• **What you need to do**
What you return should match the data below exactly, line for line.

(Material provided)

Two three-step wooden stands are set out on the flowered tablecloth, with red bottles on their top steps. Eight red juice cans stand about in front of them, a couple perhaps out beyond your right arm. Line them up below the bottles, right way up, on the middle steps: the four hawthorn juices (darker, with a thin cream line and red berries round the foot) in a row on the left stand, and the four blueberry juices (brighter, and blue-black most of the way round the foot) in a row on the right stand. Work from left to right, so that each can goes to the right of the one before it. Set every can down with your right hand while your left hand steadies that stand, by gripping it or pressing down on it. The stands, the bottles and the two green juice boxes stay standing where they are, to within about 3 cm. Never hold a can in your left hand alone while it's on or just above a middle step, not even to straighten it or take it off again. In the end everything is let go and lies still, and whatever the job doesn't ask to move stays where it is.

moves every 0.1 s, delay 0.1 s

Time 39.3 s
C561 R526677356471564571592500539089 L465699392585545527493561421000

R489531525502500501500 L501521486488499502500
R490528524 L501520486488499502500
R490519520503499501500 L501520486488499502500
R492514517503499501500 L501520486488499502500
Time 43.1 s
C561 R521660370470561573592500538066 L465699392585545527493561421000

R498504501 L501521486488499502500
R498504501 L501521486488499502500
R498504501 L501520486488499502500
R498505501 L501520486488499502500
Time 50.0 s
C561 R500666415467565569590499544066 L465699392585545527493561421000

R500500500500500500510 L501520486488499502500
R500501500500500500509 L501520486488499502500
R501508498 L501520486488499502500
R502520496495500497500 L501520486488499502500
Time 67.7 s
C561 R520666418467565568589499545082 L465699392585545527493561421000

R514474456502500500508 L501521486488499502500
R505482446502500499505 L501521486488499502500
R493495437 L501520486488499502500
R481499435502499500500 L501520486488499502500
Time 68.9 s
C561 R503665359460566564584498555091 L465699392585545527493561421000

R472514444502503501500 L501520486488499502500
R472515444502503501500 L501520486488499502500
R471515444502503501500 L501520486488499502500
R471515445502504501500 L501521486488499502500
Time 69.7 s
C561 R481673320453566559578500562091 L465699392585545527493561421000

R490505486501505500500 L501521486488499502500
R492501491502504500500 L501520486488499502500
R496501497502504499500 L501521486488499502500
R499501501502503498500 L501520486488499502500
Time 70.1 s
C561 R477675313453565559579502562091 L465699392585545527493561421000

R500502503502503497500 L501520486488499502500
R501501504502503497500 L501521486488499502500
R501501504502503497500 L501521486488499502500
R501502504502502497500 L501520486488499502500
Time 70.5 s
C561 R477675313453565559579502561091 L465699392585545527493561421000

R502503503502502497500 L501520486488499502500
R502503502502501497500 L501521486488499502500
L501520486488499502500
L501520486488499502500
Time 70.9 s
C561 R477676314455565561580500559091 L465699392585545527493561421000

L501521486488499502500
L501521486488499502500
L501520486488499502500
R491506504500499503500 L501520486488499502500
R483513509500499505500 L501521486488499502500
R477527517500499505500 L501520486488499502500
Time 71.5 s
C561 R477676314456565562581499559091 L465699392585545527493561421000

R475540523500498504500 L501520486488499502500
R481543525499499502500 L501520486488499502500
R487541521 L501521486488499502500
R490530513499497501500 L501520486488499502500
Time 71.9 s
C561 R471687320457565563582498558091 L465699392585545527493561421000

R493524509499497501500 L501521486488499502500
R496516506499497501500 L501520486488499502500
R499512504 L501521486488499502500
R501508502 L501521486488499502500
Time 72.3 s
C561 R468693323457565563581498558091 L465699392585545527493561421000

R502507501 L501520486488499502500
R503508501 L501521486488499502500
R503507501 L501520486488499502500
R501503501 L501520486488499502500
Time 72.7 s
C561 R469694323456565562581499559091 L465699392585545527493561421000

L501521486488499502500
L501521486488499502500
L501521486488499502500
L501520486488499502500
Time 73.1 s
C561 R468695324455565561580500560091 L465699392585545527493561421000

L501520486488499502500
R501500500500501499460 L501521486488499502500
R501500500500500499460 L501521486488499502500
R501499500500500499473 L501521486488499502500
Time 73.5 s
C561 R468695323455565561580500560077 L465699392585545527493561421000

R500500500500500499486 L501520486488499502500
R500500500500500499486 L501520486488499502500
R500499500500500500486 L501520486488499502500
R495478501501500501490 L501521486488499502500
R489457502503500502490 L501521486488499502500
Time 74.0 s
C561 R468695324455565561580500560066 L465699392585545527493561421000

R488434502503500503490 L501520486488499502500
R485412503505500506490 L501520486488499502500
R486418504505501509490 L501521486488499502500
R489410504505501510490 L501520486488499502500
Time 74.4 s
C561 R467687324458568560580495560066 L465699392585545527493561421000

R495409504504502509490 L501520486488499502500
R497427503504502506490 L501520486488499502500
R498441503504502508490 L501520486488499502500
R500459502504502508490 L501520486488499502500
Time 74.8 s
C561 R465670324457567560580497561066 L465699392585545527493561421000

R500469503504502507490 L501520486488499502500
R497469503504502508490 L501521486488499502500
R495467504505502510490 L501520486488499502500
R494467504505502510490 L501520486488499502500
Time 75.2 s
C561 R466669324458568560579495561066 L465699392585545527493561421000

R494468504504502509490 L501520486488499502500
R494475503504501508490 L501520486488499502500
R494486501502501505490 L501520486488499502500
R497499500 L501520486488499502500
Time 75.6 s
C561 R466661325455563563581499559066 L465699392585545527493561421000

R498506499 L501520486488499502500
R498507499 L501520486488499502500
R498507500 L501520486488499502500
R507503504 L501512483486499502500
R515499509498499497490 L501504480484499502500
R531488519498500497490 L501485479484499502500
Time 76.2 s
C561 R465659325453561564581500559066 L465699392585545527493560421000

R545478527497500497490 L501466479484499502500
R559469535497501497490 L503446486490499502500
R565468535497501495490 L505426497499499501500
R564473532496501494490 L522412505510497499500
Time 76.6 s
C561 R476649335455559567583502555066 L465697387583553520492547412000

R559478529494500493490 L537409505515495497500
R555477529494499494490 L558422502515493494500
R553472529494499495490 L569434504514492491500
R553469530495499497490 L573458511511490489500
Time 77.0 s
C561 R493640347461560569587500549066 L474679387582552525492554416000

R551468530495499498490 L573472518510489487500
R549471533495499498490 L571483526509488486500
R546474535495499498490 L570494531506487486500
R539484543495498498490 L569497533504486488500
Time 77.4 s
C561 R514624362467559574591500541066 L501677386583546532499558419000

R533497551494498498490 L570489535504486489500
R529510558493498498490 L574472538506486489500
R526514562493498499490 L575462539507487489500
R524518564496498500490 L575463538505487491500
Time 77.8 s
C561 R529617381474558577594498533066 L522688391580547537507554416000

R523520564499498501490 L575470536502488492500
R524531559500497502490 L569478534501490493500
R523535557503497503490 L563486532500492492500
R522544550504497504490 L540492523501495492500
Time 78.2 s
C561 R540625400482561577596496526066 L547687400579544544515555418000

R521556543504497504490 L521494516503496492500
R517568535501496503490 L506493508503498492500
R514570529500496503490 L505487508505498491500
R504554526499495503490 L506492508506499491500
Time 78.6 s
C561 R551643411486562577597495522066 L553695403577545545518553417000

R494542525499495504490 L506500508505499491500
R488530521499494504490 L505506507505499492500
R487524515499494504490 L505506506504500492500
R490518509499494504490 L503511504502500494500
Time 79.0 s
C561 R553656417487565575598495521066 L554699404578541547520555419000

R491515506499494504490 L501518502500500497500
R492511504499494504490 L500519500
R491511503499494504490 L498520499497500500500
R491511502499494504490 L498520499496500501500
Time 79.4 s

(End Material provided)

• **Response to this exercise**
Two three-step wooden stands are set out on the flowered tablecloth, with red bottles on their top steps. Eight red juice cans stand about in front of them, a couple perhaps out beyond your right arm. Line them up below the bottles, right way up, on the middle steps: the four hawthorn juices (darker, with a thin cream line and red berries round the foot) in a row on the left stand, and the four blueberry juices (brighter, and blue-black most of the way round the foot) in a row on the right stand. Work from left to right, so that each can goes to the right of the one before it. Set every can down with your right hand while your left hand steadies that stand, by gripping it or pressing down on it. The stands, the bottles and the two green juice boxes stay standing where they are, to within about 3 cm. Never hold a can in your left hand alone while it's on or just above a middle step, not even to straighten it or take it off again. In the end everything is let go and lies still, and whatever the job doesn't ask to move stays where it is.

moves every 0.1 s, delay 0.1 s

Time 39.3 s
C561 R526677356471564571592500539089 L465699392585545527493561421000

R489531525502500501500 L501521486488499502500
R490528524 L501520486488499502500
R490519520503499501500 L501520486488499502500
R492514517503499501500 L501520486488499502500
Time 43.1 s
C561 R521660370470561573592500538066 L465699392585545527493561421000

R498504501 L501521486488499502500
R498504501 L501521486488499502500
R498504501 L501520486488499502500
R498505501 L501520486488499502500
Time 50.0 s
C561 R500666415467565569590499544066 L465699392585545527493561421000

R500500500500500500510 L501520486488499502500
R500501500500500500509 L501520486488499502500
R501508498 L501520486488499502500
R502520496495500497500 L501520486488499502500
Time 67.7 s
C561 R520666418467565568589499545082 L465699392585545527493561421000

R514474456502500500508 L501521486488499502500
R505482446502500499505 L501521486488499502500
R493495437 L501520486488499502500
R481499435502499500500 L501520486488499502500
Time 68.9 s
C561 R503665359460566564584498555091 L465699392585545527493561421000

R472514444502503501500 L501520486488499502500
R472515444502503501500 L501520486488499502500
R471515444502503501500 L501520486488499502500
R471515445502504501500 L501521486488499502500
Time 69.7 s
C561 R481673320453566559578500562091 L465699392585545527493561421000

R490505486501505500500 L501521486488499502500
R492501491502504500500 L501520486488499502500
R496501497502504499500 L501521486488499502500
R499501501502503498500 L501520486488499502500
Time 70.1 s
C561 R477675313453565559579502562091 L465699392585545527493561421000

R500502503502503497500 L501520486488499502500
R501501504502503497500 L501521486488499502500
R501501504502503497500 L501521486488499502500
R501502504502502497500 L501520486488499502500
Time 70.5 s
C561 R477675313453565559579502561091 L465699392585545527493561421000

R502503503502502497500 L501520486488499502500
R502503502502501497500 L501521486488499502500
L501520486488499502500
L501520486488499502500
Time 70.9 s
C561 R477676314455565561580500559091 L465699392585545527493561421000

L501521486488499502500
L501521486488499502500
L501520486488499502500
R491506504500499503500 L501520486488499502500
R483513509500499505500 L501521486488499502500
R477527517500499505500 L501520486488499502500
Time 71.5 s
C561 R477676314456565562581499559091 L465699392585545527493561421000

R475540523500498504500 L501520486488499502500
R481543525499499502500 L501520486488499502500
R487541521 L501521486488499502500
R490530513499497501500 L501520486488499502500
Time 71.9 s
C561 R471687320457565563582498558091 L465699392585545527493561421000

R493524509499497501500 L501521486488499502500
R496516506499497501500 L501520486488499502500
R499512504 L501521486488499502500
R501508502 L501521486488499502500
Time 72.3 s
C561 R468693323457565563581498558091 L465699392585545527493561421000

R502507501 L501520486488499502500
R503508501 L501521486488499502500
R503507501 L501520486488499502500
R501503501 L501520486488499502500
Time 72.7 s
C561 R469694323456565562581499559091 L465699392585545527493561421000

L501521486488499502500
L501521486488499502500
L501521486488499502500
L501520486488499502500
Time 73.1 s
C561 R468695324455565561580500560091 L465699392585545527493561421000

L501520486488499502500
R501500500500501499460 L501521486488499502500
R501500500500500499460 L501521486488499502500
R501499500500500499473 L501521486488499502500
Time 73.5 s
C561 R468695323455565561580500560077 L465699392585545527493561421000

R500500500500500499486 L501520486488499502500
R500500500500500499486 L501520486488499502500
R500499500500500500486 L501520486488499502500
R495478501501500501490 L501521486488499502500
R489457502503500502490 L501521486488499502500
Time 74.0 s
C561 R468695324455565561580500560066 L465699392585545527493561421000

R488434502503500503490 L501520486488499502500
R485412503505500506490 L501520486488499502500
R486418504505501509490 L501521486488499502500
R489410504505501510490 L501520486488499502500
Time 74.4 s
C561 R467687324458568560580495560066 L465699392585545527493561421000

R495409504504502509490 L501520486488499502500
R497427503504502506490 L501520486488499502500
R498441503504502508490 L501520486488499502500
R500459502504502508490 L501520486488499502500
Time 74.8 s
C561 R465670324457567560580497561066 L465699392585545527493561421000

R500469503504502507490 L501520486488499502500
R497469503504502508490 L501521486488499502500
R495467504505502510490 L501520486488499502500
R494467504505502510490 L501520486488499502500
Time 75.2 s
C561 R466669324458568560579495561066 L465699392585545527493561421000

R494468504504502509490 L501520486488499502500
R494475503504501508490 L501520486488499502500
R494486501502501505490 L501520486488499502500
R497499500 L501520486488499502500
Time 75.6 s
C561 R466661325455563563581499559066 L465699392585545527493561421000

R498506499 L501520486488499502500
R498507499 L501520486488499502500
R498507500 L501520486488499502500
R507503504 L501512483486499502500
R515499509498499497490 L501504480484499502500
R531488519498500497490 L501485479484499502500
Time 76.2 s
C561 R465659325453561564581500559066 L465699392585545527493560421000

R545478527497500497490 L501466479484499502500
R559469535497501497490 L503446486490499502500
R565468535497501495490 L505426497499499501500
R564473532496501494490 L522412505510497499500
Time 76.6 s
C561 R476649335455559567583502555066 L465697387583553520492547412000

R559478529494500493490 L537409505515495497500
R555477529494499494490 L558422502515493494500
R553472529494499495490 L569434504514492491500
R553469530495499497490 L573458511511490489500
Time 77.0 s
C561 R493640347461560569587500549066 L474679387582552525492554416000

R551468530495499498490 L573472518510489487500
R549471533495499498490 L571483526509488486500
R546474535495499498490 L570494531506487486500
R539484543495498498490 L569497533504486488500
Time 77.4 s
C561 R514624362467559574591500541066 L501677386583546532499558419000

R533497551494498498490 L570489535504486489500
R529510558493498498490 L574472538506486489500
R526514562493498499490 L575462539507487489500
R524518564496498500490 L575463538505487491500
Time 77.8 s
C561 R529617381474558577594498533066 L522688391580547537507554416000

R523520564499498501490 L575470536502488492500
R524531559500497502490 L569478534501490493500
R523535557503497503490 L563486532500492492500
R522544550504497504490 L540492523501495492500
Time 78.2 s
C561 R540625400482561577596496526066 L547687400579544544515555418000

R521556543504497504490 L521494516503496492500
R517568535501496503490 L506493508503498492500
R514570529500496503490 L505487508505498491500
R504554526499495503490 L506492508506499491500
Time 78.6 s
C561 R551643411486562577597495522066 L553695403577545545518553417000

R494542525499495504490 L506500508505499491500
R488530521499494504490 L505506507505499492500
R487524515499494504490 L505506506504500492500
R490518509499494504490 L503511504502500494500
Time 79.0 s
C561 R553656417487565575598495521066 L554699404578541547520555419000

R491515506499494504490 L501518502500500497500
R492511504499494504490 L500519500
R491511503499494504490 L498520499497500500500
R491511502499494504490 L498520499496500501500
Time 79.4 s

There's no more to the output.